Monte en épingle la moindre de tes nominations à des prix ou la plus petite notule sur tes écrits. Raconte que tu es sélectionné au premier tour du Prix Merlin, ou du Rosny Aîné, selon la catégorie dans laquelle tu boxes, et peu importe si tous les textes parus l'année précédente sont repris d'office.

Logiquement, cela fait bien longtemps que tu es inscrit aux listes de diffusion, que tu as créé un blog, un site, un live journal, une page fan Facebook, un compte twitter, tu veux devenir un winner, WTF.

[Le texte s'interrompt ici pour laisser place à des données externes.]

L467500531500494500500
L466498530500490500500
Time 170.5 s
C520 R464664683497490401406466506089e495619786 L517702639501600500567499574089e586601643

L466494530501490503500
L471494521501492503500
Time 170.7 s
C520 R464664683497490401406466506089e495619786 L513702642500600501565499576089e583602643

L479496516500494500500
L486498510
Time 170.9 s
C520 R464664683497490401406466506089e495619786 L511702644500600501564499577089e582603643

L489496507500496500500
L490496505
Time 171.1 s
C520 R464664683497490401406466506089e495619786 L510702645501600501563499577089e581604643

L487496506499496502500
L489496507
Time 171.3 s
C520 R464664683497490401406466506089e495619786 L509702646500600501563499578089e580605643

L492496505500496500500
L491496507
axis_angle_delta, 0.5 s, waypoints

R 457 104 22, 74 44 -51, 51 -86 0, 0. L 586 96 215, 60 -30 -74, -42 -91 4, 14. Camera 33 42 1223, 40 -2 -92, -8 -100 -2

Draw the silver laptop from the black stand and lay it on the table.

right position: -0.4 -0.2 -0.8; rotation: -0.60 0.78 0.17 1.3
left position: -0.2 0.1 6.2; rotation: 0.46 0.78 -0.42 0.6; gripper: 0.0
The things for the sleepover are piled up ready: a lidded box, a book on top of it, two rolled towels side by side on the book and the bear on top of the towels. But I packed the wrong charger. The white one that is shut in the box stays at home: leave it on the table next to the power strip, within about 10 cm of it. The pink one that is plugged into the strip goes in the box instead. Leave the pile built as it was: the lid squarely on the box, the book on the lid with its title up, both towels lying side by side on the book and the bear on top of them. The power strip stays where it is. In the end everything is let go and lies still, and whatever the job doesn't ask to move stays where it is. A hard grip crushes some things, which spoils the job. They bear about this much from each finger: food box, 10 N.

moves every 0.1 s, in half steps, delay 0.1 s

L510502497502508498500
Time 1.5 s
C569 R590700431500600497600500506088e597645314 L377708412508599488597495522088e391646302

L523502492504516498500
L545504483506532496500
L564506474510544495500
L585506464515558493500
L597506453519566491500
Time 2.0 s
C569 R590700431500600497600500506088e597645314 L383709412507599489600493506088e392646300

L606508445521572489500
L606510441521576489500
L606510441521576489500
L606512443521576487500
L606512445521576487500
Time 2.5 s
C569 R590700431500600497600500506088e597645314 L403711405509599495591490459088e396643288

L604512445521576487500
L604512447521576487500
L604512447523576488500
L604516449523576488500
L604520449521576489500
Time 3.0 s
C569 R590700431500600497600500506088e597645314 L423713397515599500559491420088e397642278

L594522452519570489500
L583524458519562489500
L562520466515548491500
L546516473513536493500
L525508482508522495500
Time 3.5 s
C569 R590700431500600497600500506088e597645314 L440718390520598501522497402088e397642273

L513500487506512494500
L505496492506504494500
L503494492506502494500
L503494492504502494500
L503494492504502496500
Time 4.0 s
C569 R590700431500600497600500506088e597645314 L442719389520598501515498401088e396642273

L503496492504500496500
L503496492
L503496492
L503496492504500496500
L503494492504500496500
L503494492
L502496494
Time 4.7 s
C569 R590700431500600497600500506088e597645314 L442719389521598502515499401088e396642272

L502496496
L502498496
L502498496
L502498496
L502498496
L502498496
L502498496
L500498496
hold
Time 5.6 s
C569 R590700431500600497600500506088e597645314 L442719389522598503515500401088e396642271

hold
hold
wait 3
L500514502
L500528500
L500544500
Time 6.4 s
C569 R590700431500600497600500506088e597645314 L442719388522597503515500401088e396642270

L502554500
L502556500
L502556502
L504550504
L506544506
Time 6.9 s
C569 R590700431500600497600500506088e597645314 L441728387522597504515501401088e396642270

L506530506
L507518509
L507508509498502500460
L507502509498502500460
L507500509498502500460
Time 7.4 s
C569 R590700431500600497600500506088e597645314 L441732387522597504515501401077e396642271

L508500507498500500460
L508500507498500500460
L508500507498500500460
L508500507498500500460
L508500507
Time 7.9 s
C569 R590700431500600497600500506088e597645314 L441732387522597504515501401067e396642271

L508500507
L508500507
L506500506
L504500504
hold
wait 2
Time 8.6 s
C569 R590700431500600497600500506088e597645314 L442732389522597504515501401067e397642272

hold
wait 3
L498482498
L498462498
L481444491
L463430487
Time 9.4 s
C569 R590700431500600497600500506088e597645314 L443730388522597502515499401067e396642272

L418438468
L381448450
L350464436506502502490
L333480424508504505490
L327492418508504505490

N'hésite pas à prétendre que tes œuvres forment un tout cohérent, un schéma unique, extrêmement complexe et élaboré. Seuls les lecteurs attentifs et titulaires d'un doctorat de mathématiques (une préférence pour les sujets de thèse un peu originaux, je ne sais pas, moi : analyse par ondelettes de champs stochastiques anisotropes et à accroissements stationnaires, par exemple) seront aptes à suivre le cheminement de ton esprit tortu()eux.

Cite des types morts en exemple, ça fait toujours de l'effet (et en plus, ils ne peuvent plus se défendre).

Si tu as contaminé correctement, tu n'as pas eu besoin de créer toi-même (sous pseudo) ta page Wikipédia. Et tu es maintenant prêt à déclencher l'avant-dernière phase du plan de conquête de la Littérature : étape 4, la propagation.

lundi 21 janvier 2013

Comment devenir un écrivain riche et célèbre (2/5)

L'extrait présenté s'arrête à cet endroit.